You may not have used the DMAIC (define, measure, analyze, improve and control) model with regard to your processes. Finally, you may not have spent adequate time in visioning, strategic planning, and developing an IT roadmap.
IMPACT ON M&A
Allan Koltin, a leading consultant in firm mergers and acquisitions, often refers to this as milking, rather than investing, in the firm. The issue with technical debt, like any debt, is that it accrues interest that must be paid off before moving on to a new purchase. Unlike capital debt where the rates are low, technical debt carries a high rate of interest to the disruption of the global market and commoditization of core services.
In the area of firm mergers, there is a cost of $10,000 to $12,000 per employee to integrate a firm into the new entity.
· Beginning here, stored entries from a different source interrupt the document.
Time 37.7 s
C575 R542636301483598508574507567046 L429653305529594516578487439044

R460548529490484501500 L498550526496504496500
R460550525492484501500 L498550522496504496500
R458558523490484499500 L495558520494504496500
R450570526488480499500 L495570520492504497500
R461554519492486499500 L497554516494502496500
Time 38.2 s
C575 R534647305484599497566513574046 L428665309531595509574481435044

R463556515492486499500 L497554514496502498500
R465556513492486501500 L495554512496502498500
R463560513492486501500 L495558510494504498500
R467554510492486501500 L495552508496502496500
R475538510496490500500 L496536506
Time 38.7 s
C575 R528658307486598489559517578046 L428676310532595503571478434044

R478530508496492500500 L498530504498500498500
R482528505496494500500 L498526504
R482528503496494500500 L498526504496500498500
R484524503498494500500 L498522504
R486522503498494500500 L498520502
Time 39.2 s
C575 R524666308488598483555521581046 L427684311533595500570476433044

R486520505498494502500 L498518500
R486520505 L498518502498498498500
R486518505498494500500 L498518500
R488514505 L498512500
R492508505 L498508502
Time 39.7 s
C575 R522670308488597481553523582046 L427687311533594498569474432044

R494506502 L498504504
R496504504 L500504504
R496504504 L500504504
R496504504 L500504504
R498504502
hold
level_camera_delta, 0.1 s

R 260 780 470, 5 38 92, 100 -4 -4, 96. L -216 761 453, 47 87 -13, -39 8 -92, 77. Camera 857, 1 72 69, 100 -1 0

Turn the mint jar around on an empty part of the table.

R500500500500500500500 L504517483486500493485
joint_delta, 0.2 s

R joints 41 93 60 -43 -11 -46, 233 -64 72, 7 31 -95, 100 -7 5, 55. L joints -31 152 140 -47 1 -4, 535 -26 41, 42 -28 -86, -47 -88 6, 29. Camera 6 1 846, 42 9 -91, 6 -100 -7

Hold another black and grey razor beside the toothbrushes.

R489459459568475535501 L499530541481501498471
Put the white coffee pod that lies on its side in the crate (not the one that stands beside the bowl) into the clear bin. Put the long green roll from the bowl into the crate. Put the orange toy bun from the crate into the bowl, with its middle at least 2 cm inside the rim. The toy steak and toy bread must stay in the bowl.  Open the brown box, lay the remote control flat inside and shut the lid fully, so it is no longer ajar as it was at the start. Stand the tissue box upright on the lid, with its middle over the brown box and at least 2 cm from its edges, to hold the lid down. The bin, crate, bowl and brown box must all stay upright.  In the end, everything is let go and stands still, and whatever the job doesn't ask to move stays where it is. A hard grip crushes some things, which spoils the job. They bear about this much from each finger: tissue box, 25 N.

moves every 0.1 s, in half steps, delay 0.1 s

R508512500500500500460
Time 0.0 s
Most firms allow the technical debt to accumulate, rather than addressing the debt at the time of the merger and ripping and replacing the technology and processes to meet the standards of the acquiring firm. The firms that employ the rip-and-replace strategy tend to have better technology leadership, standards, policies and procedures than the firms that accept the existing technology along with the technical debt.
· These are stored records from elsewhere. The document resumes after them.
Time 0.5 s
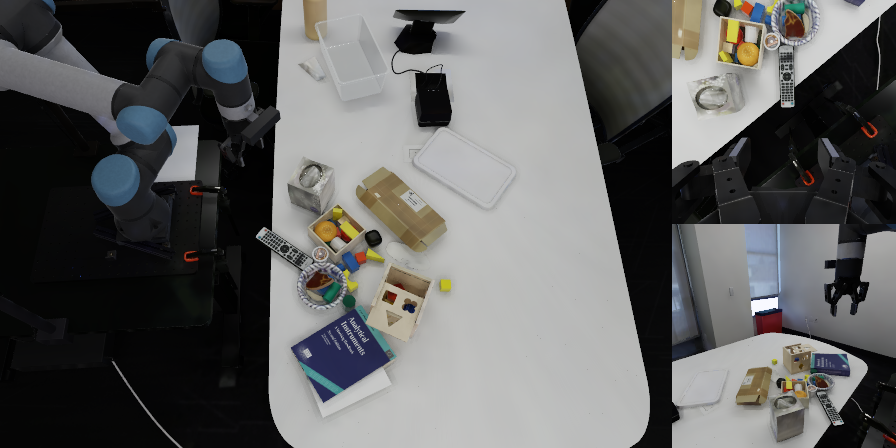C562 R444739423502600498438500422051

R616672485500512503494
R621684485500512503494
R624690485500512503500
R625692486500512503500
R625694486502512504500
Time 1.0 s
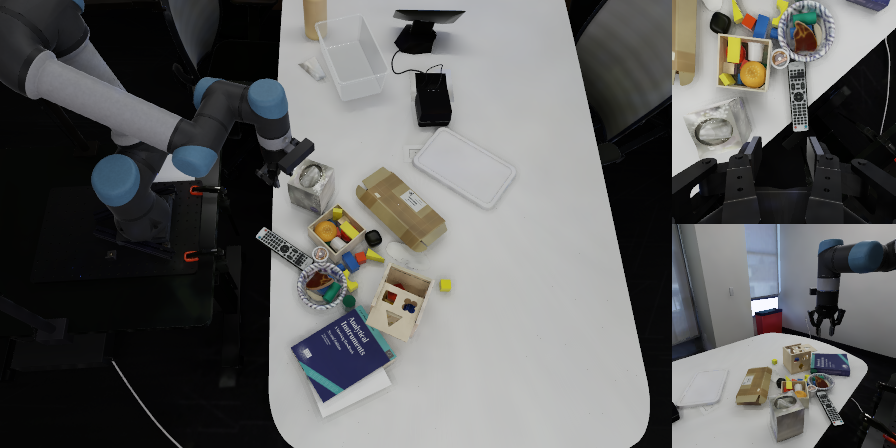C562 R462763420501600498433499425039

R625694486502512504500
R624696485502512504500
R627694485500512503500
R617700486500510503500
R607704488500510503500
This problem is compounded when the acquiring firm also has a high level of technology debt. This can ultimately result in cash flow problems, loss of talent and loss of clients.
ASSESS AND MANAGE DEBT
There are several steps firms can utilize to evaluate and manage the technical debt. Since lower debt and active management are advantageous and lead to increased innovation, the best firms tend to get better, while those with high technical debt wait to react until the time of a crisis (e.g., loss of key people, loss of clients, security breach, or reduction in partner income). Here are some responsible steps:
1. Conduct an independent external review of your IT roadmap, key processes and people. The review will save time, draw attention to the importance at the partner level, and focus resources on priority projects.
2. Utilize Lean Six Sigma methodology with regard to processes. This will provide leverage of resources and scalability.
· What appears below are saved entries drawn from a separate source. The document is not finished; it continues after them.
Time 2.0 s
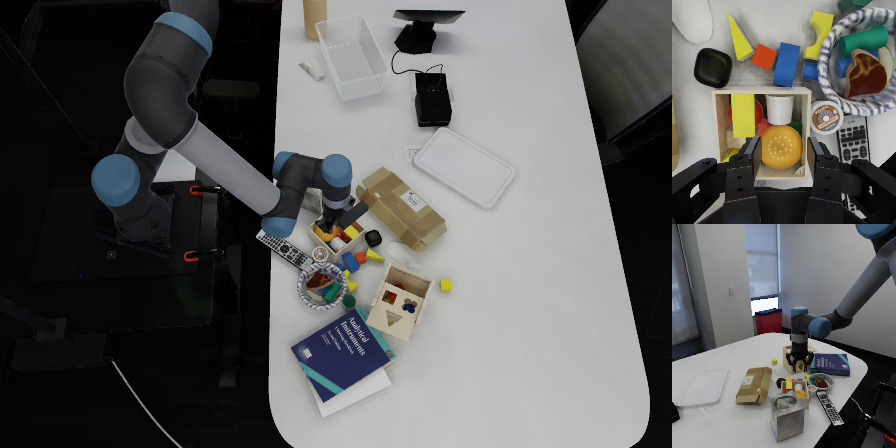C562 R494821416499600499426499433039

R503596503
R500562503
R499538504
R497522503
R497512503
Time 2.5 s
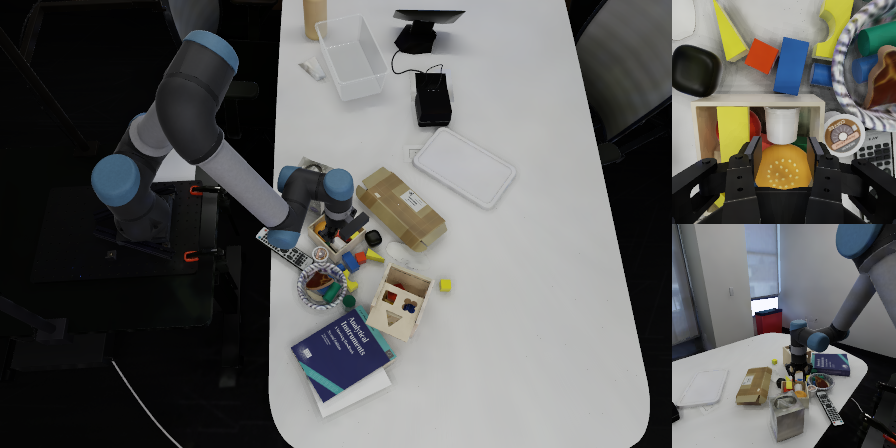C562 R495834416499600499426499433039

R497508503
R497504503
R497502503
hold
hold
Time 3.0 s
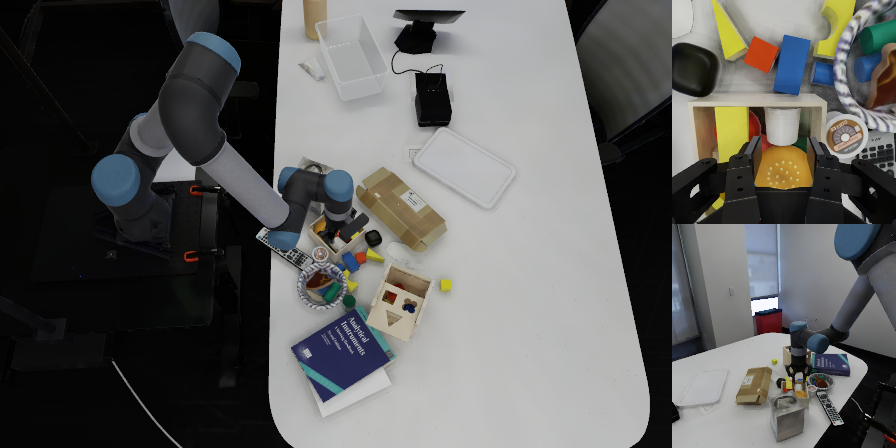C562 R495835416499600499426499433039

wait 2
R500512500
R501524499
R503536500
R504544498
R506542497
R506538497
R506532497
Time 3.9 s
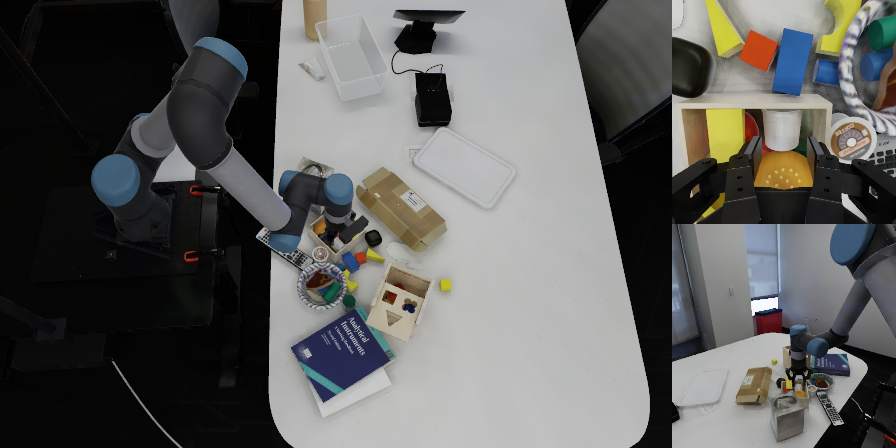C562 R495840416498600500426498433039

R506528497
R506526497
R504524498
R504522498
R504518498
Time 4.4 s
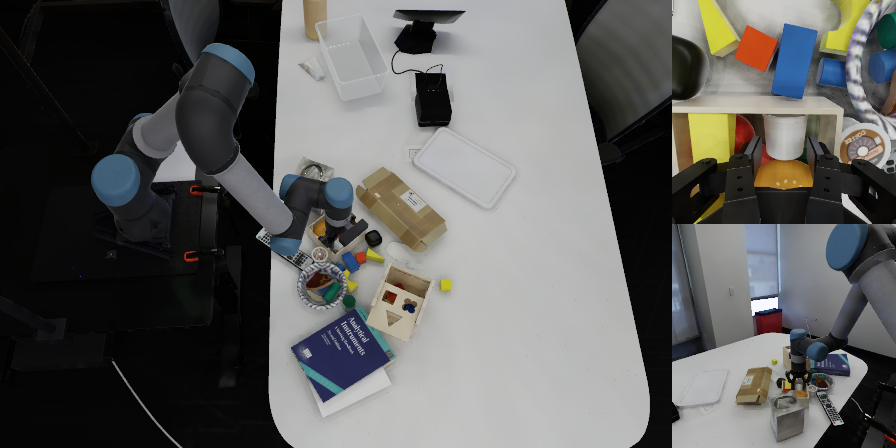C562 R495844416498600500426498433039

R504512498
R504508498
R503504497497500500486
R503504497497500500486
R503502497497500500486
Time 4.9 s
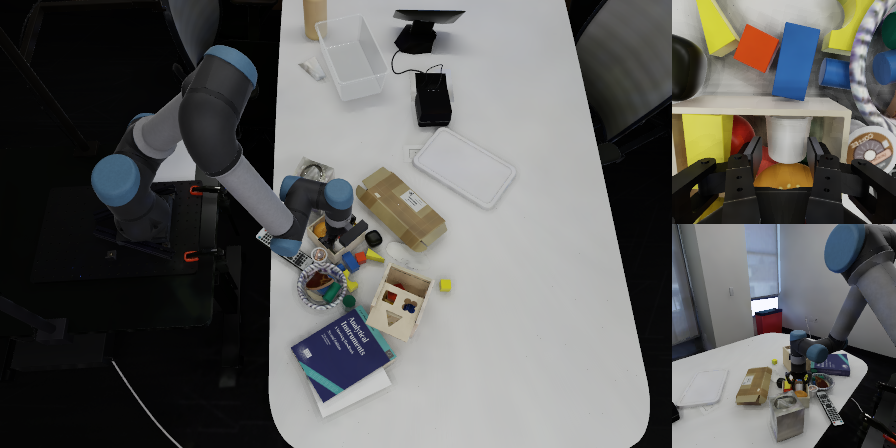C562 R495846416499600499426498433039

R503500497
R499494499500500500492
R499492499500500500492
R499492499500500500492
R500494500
3. Look to leading organizations (peers) inside and outside of the accounting profession. Join national/global peer groups that focus on reducing technical debt.
4. Develop your talent and leadership skills at all levels.
5. Hold yourself and others accountable.
Too often, partners justify technical debt with one or all of the following excuses:
1. The partners are making more than they have ever made; why should we change?
2. We have always done it this way.
3. The competition is doing it the same way as we are.
4. That is not part of my department or job.
Get past these excuses and look at what it costs you in stale processes. Some of the low-hanging fruit is available to firms and their clients. Here are just a few to get you thinking:
1. Using spreadsheets for reporting, rather than system-generated reports.
2. Bill payment — manually processing accounts payable and writing checks.
3. Expense reporting — using spreadsheets and copies of receipts, rather than expense-reporting mobile applications that can integrate with practice management and a general ledger.
4. Automating the tax scheduling and aggregation of data through new tools and systems.
5. One-way workflow to eliminate loops and cycle time. Paper is a workflow obstacle.
Overcoming technical debt requires new mindsets, skill sets and tool sets. The mindset is the greatest challenge for most accountants.
The focus needs to first be on mindset, then skill sets and tool sets. The tool sets are available and improving at a rapid rate. New people in the workforce have many of the needed skill sets.
Going forward, you should proactively track your technical debt. Decide upon a payment method and focus on priority projects. A strategic plan and integrated IT roadmap will assist you in sustaining or growing your success and becoming future-ready.
The goal is to minimize technical debt and focus on innovation, which requires hindsight, insight and foresight.
L. Gary Boomer, CPA, CITP, CGMA, is the visionary and strategist at Boomer Consulting Inc.